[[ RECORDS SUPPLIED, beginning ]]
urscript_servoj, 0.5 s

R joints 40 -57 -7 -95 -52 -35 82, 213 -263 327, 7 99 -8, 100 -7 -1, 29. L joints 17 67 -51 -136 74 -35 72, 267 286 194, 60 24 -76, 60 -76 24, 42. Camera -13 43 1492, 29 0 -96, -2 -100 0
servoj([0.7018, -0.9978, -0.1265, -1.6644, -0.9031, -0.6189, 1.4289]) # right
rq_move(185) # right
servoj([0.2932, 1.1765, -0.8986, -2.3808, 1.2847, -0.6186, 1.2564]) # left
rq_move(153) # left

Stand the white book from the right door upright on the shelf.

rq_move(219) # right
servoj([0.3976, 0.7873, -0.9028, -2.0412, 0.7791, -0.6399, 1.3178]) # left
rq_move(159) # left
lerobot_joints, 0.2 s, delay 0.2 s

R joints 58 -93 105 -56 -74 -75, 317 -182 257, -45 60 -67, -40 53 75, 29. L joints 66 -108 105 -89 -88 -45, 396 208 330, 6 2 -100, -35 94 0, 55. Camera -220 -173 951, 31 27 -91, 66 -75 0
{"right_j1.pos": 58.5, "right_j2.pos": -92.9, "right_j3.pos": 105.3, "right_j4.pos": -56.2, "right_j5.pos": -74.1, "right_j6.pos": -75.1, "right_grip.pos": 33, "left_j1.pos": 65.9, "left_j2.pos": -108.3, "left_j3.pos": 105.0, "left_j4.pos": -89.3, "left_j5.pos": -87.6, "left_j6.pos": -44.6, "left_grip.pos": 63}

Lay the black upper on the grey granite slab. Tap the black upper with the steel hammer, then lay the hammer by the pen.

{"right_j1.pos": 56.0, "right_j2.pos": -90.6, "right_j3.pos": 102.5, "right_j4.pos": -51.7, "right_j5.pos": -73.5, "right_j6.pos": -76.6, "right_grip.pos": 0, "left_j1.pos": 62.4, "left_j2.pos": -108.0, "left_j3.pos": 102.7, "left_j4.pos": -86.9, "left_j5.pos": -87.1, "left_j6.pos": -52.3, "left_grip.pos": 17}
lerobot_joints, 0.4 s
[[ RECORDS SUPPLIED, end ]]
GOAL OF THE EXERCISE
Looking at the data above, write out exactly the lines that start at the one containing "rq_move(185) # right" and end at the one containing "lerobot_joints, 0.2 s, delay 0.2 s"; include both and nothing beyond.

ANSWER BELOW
rq_move(185) # right
servoj([0.2932, 1.1765, -0.8986, -2.3808, 1.2847, -0.6186, 1.2564]) # left
rq_move(153) # left

Stand the white book from the right door upright on the shelf.

rq_move(219) # right
servoj([0.3976, 0.7873, -0.9028, -2.0412, 0.7791, -0.6399, 1.3178]) # left
rq_move(159) # left
lerobot_joints, 0.2 s, delay 0.2 s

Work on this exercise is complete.